Güneş ufkun üzerinde yavaşça yükseliyordu.

Deniz sanki altınla doldurulmuş gibi güzelce parlıyordu.

Karanlığa bürünen dalgalar yavaş yavaş yumuşak mor bir renk aldı, ardından hızla turuncu tonlarına dönüştü.

'...Gündoğumu mu?'

Yükselen güneşi çevreleyen bulutlar pembe bir renk tonuna bürünerek gökyüzü ile deniz arasında suluboya benzeri bir manzara oluştu.

Sanki dünya yeniden doğuyormuş gibi hissediyordum.

Muhteşem manzara güneş tamamen doğana kadar devam edecekti.

“......”

...ve burayı biliyordum.

Şeytan Diyarı'nın 50. sektörü.

Bir zamanlar ezici şeytani enerjiyle kaplanmış bir ölüm diyarında artık hafif bir ışık sızıyordu.

Parlak güneş ufkun üzerine tamamen yükselene kadar hareketsiz durdum.

Ta ki sabahın keskin güneş ışığı serin havayı uzaklaştırıp yerdeki son gölgeyi silene kadar.

“......”

Böylece şafak nihayet sona erdi.

Orada öylece durdum, tarif edilemez bir duyguya kapılmıştım.

Hafif bir esinti kulağımın yanından hafifçe geçti… ve onunla birlikte şakacı bir ses.

“Neye bu kadar özlemle bakıyorsun?

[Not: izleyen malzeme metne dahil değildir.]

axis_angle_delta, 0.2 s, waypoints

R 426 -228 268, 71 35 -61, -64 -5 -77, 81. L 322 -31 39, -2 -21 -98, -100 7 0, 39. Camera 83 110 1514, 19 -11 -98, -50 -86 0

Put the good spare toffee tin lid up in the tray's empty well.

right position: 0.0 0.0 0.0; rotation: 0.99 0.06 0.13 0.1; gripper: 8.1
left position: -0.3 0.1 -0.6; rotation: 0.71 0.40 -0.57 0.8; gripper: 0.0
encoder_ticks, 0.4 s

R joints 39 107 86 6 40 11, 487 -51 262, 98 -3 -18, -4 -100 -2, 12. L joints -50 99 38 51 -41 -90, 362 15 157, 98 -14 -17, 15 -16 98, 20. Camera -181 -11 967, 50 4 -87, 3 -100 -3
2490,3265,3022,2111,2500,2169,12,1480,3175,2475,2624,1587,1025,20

Yarın tekrar görebilirsin, değil mi?”

Sesini duyduğum an sanki geçmişten bu yana hiç zaman geçmemiş gibi hissettim.

Yavaşça arkamı döndüm.

“Tekrar hoş geldin uykucu.”

“......”

“Hepsi uzun zamandır seni bekliyor.”

Sırtım güneşe dönük durmama rağmen neden bu kadar göz kamaştırıcı geliyordu?

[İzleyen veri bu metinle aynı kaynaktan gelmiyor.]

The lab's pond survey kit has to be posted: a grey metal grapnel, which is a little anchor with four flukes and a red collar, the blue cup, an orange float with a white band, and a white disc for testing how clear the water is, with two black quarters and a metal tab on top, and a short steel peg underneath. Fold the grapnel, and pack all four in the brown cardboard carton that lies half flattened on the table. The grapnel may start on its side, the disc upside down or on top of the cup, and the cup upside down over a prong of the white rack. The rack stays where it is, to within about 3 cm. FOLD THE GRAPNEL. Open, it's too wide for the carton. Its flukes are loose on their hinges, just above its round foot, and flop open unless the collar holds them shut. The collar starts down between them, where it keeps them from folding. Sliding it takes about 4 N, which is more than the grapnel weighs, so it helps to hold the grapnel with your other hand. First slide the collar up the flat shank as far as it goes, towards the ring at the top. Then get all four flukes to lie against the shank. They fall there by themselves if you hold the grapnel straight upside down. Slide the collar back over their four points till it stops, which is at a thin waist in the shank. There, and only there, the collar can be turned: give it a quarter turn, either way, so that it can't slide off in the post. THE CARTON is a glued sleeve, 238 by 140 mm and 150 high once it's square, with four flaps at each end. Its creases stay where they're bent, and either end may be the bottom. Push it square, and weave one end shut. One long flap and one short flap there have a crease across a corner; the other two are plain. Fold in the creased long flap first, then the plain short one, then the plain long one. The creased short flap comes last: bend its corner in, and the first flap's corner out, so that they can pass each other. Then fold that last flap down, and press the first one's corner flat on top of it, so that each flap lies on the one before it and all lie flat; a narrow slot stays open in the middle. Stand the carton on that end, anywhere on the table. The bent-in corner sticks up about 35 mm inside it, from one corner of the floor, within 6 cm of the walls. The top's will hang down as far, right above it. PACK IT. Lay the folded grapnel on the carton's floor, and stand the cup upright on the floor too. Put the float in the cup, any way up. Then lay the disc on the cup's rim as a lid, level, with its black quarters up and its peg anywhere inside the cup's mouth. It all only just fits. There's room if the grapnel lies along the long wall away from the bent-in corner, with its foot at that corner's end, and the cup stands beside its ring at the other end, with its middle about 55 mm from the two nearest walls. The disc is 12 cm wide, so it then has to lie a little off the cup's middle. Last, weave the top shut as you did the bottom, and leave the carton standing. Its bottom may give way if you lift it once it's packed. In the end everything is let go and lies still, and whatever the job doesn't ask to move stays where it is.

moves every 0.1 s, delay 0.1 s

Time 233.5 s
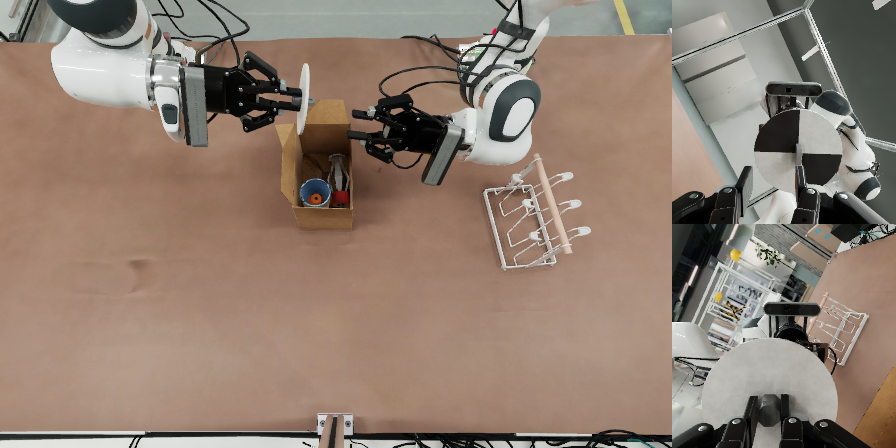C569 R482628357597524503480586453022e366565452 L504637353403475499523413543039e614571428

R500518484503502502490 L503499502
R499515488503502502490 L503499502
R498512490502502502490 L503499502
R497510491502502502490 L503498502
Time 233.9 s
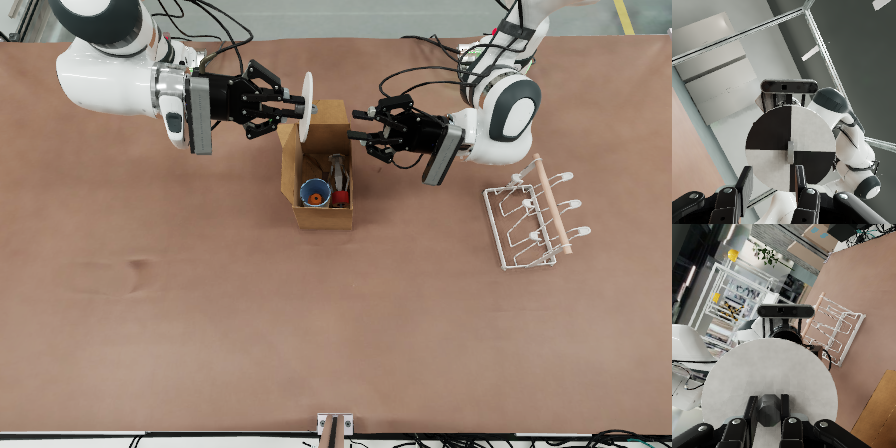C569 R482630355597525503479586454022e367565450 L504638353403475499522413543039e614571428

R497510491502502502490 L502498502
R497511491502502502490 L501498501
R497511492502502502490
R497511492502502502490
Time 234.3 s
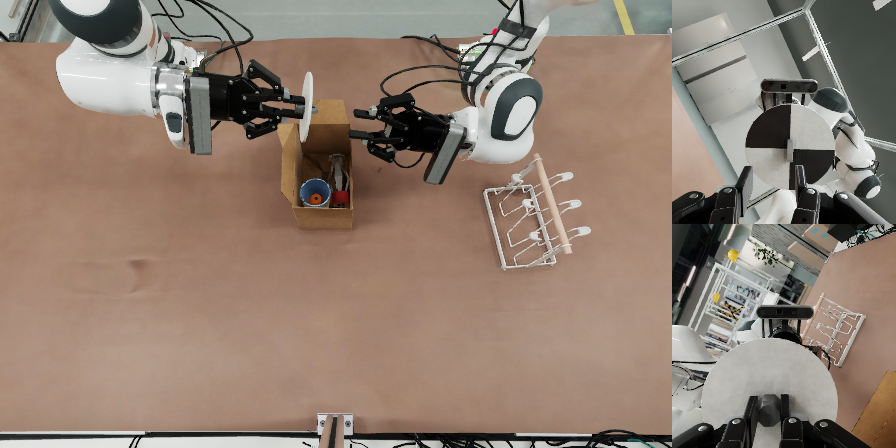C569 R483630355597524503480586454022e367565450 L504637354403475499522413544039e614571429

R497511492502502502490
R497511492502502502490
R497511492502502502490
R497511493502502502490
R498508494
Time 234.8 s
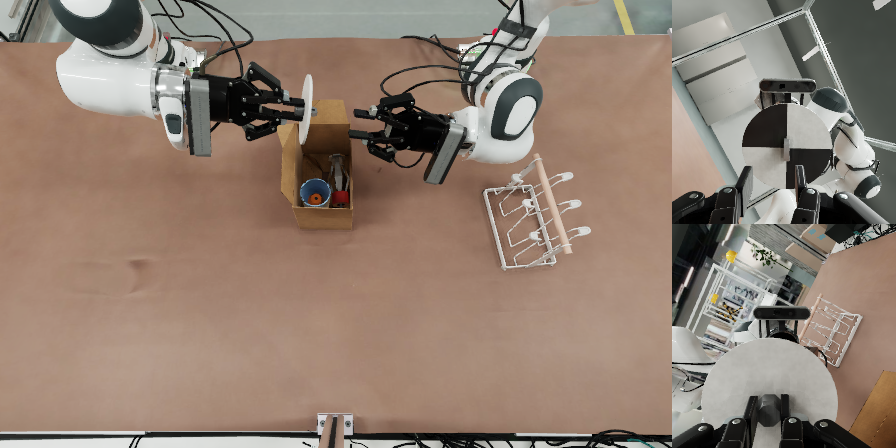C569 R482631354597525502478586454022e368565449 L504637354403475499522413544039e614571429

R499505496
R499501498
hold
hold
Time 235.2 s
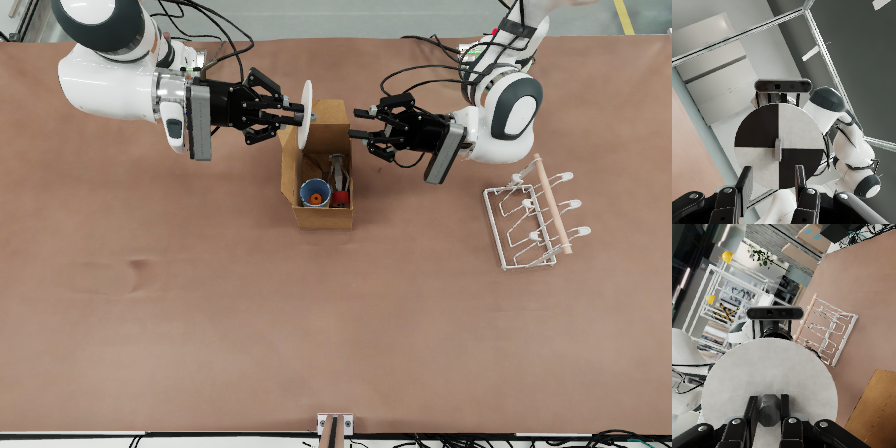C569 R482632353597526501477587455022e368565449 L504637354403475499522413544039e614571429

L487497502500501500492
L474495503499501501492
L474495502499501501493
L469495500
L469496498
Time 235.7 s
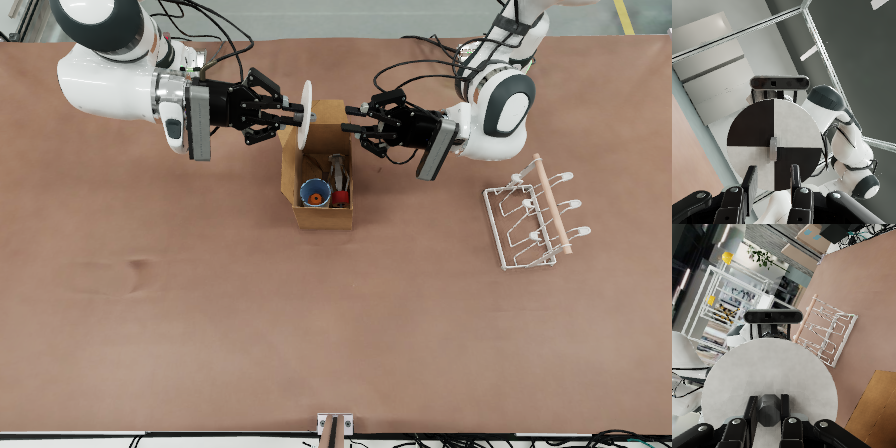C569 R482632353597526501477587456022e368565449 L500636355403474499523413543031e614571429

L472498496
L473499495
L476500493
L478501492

Çevremi saran birçok yüzün her birinin gözleriyle karşılaştım.

Kelimeler olmasa da bakışlarındaki sıcaklık açıktı.

'Tekrar hoşgeldiniz.'

Evet.

Sonuçta söylenecek ilk şey şu olsa gerek.

Kısa ama çok şey ifade eden, uzun bir yolculuğun sonunu işaretlemeye uygun bir cümle.

“Evdeyim.”

(Tercüman – Gece)

(Düzeltici – Silah)

Etiketler: roman Bu Dünya’nın Bir Kahramana İhtiyacı Var Bölüm 335: Yan Hikaye (9) oku, roman Bu Dünya’nın Bir Kahramana İhtiyacı Var Bölüm 335: Yan Hikaye (9) oku, Bu Dünya’nın Bir Kahramana İhtiyacı Var Bölüm 335: Yan Hikaye (9) çevrimiçi oku, Bu Dünya’nın Bir Kahramana İhtiyacı Var Bölüm 335: Yan Hikaye (9) bölüm, Bu Dünya’nın Bir Kahramana İhtiyacı Var Bölüm 335: Yan Hikaye (9) yüksek kalite, Bu Dünya’nın Bir Kahramana İhtiyacı Var Bölüm 335: Yan Hikaye (9) hafif roman, ,

Yorum

İçerik Uyarısı
"Bu Dünya’nın Bir Kahramana İhtiyacı Var Bölüm 335: Yan Hikaye (9)" başlıklı seri, şiddet, kan veya reşit olmayanlar için uygun olmayan cinsel içerik içerebilir.